16. yüzyılın başlarında, İran’da Safevi Devleti’nin tarih sahnesine çıkması ve batıdaki Osmanlı topraklarına yönelik birtakım faaliyetlere girişmesinden sonra ilk Osmanlı-Safevi karşılaşması 1514’te Çaldıran Ovası’nda meydana gelmiş ve savaşı Osmanlılar kazanmıştı. Ancak bu muharebe ne kazanan ne de kaybeden taraf için tam bir son teşkil etmedi. Yavuz Sultan Selim, saltanat müddeti boyunca ikinci bir seferle Safeviler’i yok etmek istediyse de ömrü buna vefa etmedi. Ka­nuni Sultan Süleyman, 1533-1534 Irakeyn Seferi’yle başta Bağdat olmak üzere Kuzey ve Orta Irak’ı, 1548-1549’da Azer­baycan Seferi’yle Van ve Urmiye gölleri arasındaki bölgeyi, 1553-1555’te de Nahcivan Seferi’yle Kars ile Arpaçay’a kadar uzanan sahayı Osmanlı topraklarına kattı. 1555’teki Amasya Anlaşması’yla iki devlet arasındaki çatışmalar bir süre durdu.

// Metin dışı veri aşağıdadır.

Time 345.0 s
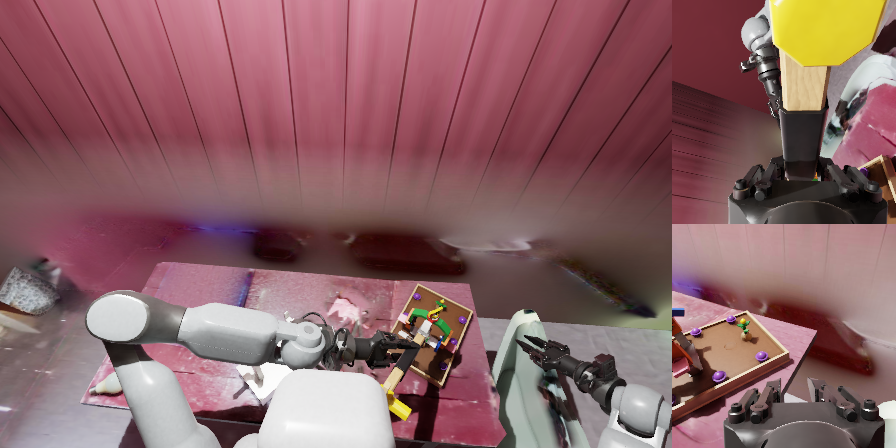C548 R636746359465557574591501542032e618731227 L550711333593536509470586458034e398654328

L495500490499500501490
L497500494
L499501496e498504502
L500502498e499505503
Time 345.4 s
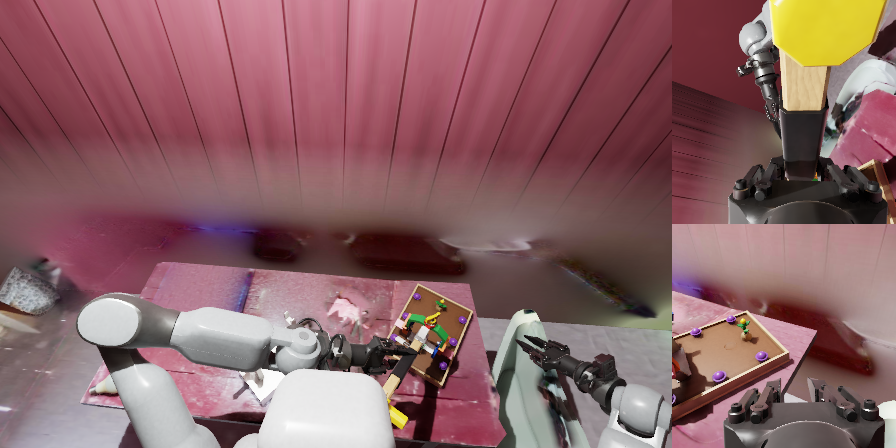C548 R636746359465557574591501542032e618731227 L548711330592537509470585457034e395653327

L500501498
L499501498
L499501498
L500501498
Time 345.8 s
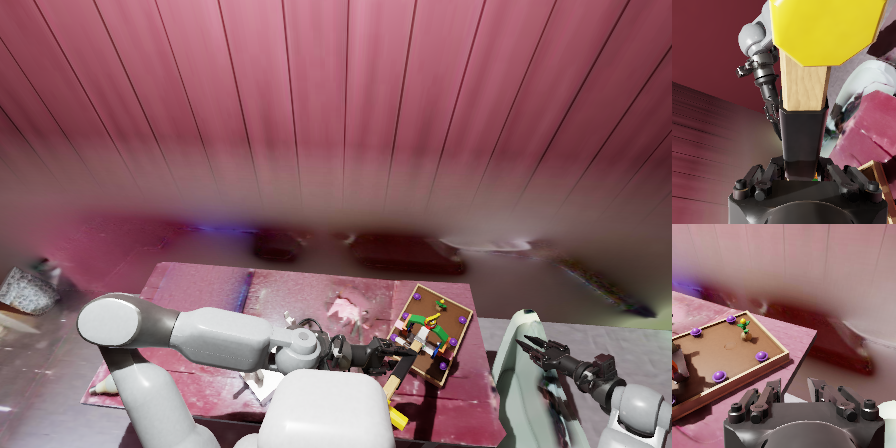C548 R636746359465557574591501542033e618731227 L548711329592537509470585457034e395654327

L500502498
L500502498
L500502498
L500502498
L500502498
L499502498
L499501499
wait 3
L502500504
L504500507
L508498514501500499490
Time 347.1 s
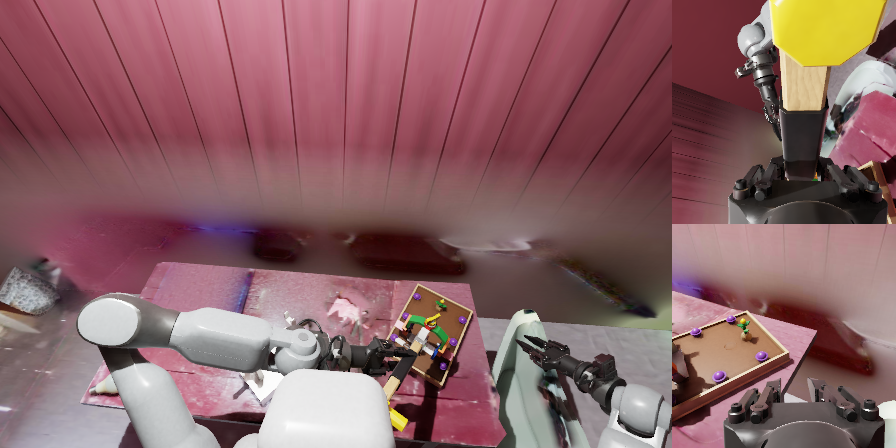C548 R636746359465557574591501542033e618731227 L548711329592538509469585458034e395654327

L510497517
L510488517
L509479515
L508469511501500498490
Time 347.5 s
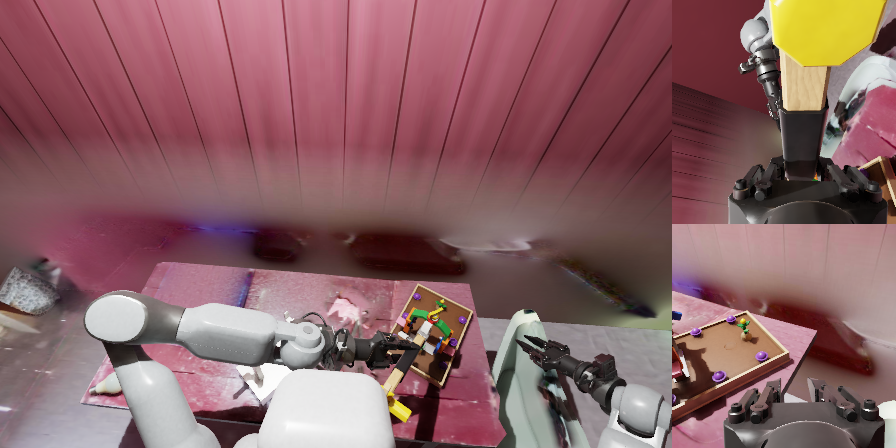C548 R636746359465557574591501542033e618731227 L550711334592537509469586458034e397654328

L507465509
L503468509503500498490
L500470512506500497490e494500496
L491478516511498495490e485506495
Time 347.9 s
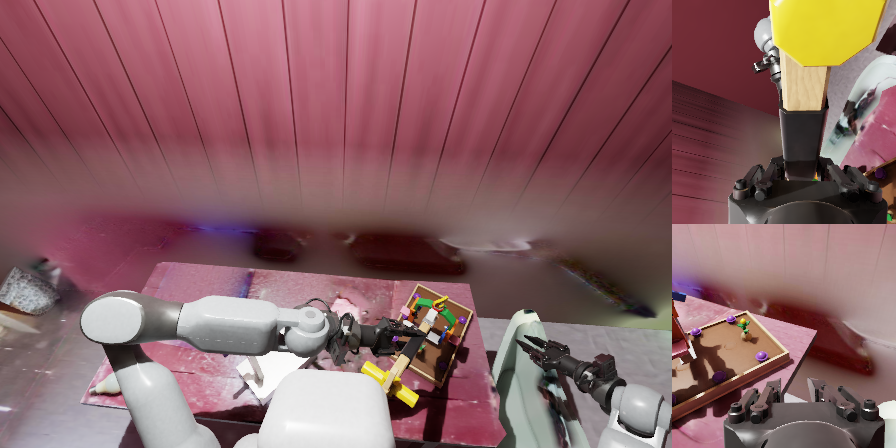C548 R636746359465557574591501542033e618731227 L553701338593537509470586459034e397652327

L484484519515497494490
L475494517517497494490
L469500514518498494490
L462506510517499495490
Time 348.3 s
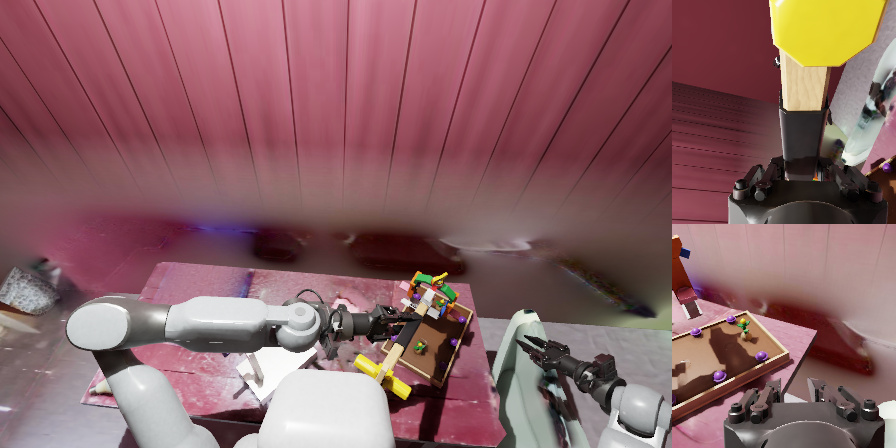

İran’ı uzun süreden beri idare eden Şah Tahmasb’ın 1576’da ölmesinden sonra ortaya çıkan taht kargaşasından istifade etmek isteyen Osmanlılar, İran topraklarına girdiler. 1578’de başlayan mücadele aralıklarla 1639’a kadar sürdü ve Osmanlı açısından büyük bir getirisi olmadığı gibi devlete büyük zararlar verdi. Özellikle 30 Yıl savaşları döneminde (1618-1639) Avusturya çok zor durumdaydı ve Osmanlı üzerine yürümesin diye her türlü diplomatik manevrayı yapıyordu. Bu dönemde İran’la çatışma Osmanlı’nın Avrupa’da ilerlemesine engel olmuştur.